The ban was first brought in about four months ago on 1 November in order to slow the number of people entering homelessness during the winter period while the government put additional measures in place to ease the housing crisis.
While housing and homelessness charities and opposition TDs had called for the ban to be extended, the Government ultimately decided to scrap it earlier this month.
As things stand, the ban will lapse on 1 April. And while there will be a staggered withdrawal of protections (depending on the length of time a person was a tenant and when they were served their notice), by 18 June anyone who has been served with a notice of termination and has been given the legally required length of time will have to leave their rented home.
This will affect thousands of households. While the exact number is unclear, latest figures from the RTB show that 4,741 notices of termination were issued between July and September of last year, just before the ban came into place, with lots more likely to have been served since then.
Many of the people facing eviction don’t know where they’re going to go when they’re forced to leave their home.
These people are from a cross-section of Irish society: they are students and retirees, workers and the unemployed, singles, couples and families with small children. Here are some of their stories.
(Names marked with an asterisk have been changed).
Monica* – Co Clare
Monica* is a single mother who lives with her two children in Co Clare. She moved to Clare about eight years ago after she became a single parent.
She has lived in her current home for more than five years. Her landlord lives outside of the country, and Monica says she doesn’t have much dealings with them. She fixes issues with the house herself.

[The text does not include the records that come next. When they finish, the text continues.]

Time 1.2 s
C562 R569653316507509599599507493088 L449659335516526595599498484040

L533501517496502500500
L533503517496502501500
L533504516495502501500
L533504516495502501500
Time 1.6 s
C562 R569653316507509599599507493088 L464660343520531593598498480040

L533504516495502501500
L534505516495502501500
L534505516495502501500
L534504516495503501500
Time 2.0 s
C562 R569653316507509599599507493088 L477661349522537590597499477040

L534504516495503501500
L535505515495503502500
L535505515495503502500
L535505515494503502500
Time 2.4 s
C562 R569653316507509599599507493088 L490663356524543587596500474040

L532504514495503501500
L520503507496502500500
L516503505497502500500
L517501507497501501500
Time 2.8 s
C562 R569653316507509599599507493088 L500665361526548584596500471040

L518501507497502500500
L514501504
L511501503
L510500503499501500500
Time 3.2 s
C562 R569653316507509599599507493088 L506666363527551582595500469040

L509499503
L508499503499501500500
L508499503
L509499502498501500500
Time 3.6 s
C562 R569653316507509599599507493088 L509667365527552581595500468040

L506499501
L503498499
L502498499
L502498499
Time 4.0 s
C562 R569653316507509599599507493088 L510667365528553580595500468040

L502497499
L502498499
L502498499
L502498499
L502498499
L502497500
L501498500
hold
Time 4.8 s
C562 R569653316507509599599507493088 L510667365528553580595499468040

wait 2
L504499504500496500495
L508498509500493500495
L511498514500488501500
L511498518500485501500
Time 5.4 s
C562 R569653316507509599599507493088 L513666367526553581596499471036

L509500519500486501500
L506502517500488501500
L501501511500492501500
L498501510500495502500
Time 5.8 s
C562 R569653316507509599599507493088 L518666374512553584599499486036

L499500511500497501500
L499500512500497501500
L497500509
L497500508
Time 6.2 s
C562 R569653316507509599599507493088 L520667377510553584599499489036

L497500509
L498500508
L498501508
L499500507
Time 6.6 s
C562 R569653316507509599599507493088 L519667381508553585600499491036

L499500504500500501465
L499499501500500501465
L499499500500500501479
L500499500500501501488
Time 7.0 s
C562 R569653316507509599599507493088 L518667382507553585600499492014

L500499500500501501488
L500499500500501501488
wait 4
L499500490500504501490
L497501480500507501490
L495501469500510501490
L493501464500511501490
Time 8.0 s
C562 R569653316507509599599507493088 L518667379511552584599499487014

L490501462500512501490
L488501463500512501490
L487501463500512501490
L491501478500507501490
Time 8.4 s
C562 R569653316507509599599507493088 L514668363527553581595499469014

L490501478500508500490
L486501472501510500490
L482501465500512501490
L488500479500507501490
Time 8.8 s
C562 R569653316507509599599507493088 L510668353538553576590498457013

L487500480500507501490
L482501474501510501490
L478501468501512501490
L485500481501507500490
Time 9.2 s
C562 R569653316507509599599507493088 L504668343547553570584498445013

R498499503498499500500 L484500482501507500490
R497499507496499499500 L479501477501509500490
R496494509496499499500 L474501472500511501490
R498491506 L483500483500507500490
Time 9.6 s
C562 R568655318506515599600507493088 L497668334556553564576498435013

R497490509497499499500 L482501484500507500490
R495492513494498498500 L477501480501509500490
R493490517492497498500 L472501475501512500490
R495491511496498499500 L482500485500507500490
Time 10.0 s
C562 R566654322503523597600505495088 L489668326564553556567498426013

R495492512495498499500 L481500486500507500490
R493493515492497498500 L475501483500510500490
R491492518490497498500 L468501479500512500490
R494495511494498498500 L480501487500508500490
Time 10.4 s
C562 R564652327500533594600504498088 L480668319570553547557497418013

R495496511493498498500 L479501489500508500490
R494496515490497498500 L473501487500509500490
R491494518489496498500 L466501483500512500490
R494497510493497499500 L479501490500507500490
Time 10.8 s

Monica said she contacted her landlord over a leak in her home, and when they responded they requested that she leave the home in the summer, as they will be selling the property.
“And so I mailed them back and said I’m entitled to six months notice, but even then six months notice… it’s not going to make any difference in six months, there are no houses,” she told TheJournal.
And what they want is two professionals, and they don’t take HAP. It’s just an impossible situation. I literally have no idea where we’re going to live.
Monica works as a freelance translator and editor, and recently has been teaching English to Ukrainian refugees. Her children attend local schools, and play hurling for the local GAA club. They are fully embedded in the community and Monica does not want to leave the area.
“My kids are one in secondary and one in primary and they’re just asking me where are we going to live? And I have no idea,” she said.
She said she has scoured the area for a home to live in. She has checked websites, asked friends, requested in local WhatsApp and Facebook groups, but nothing has come available. Meanwhile, there are hundreds of properties in the area listed on short-term let website AirBnB.
“It’s just not sustainable when people can choose to rent out somewhere for three months and leave it empty for the rest of the year, and it’s more lucrative to them than renting to a family,” she said.
That’s a systemic problem. There are loads of houses there. My kids are always pointing at houses and saying, ‘why can’t we move there? Can we just ask them?’, and it’s just all these empty houses.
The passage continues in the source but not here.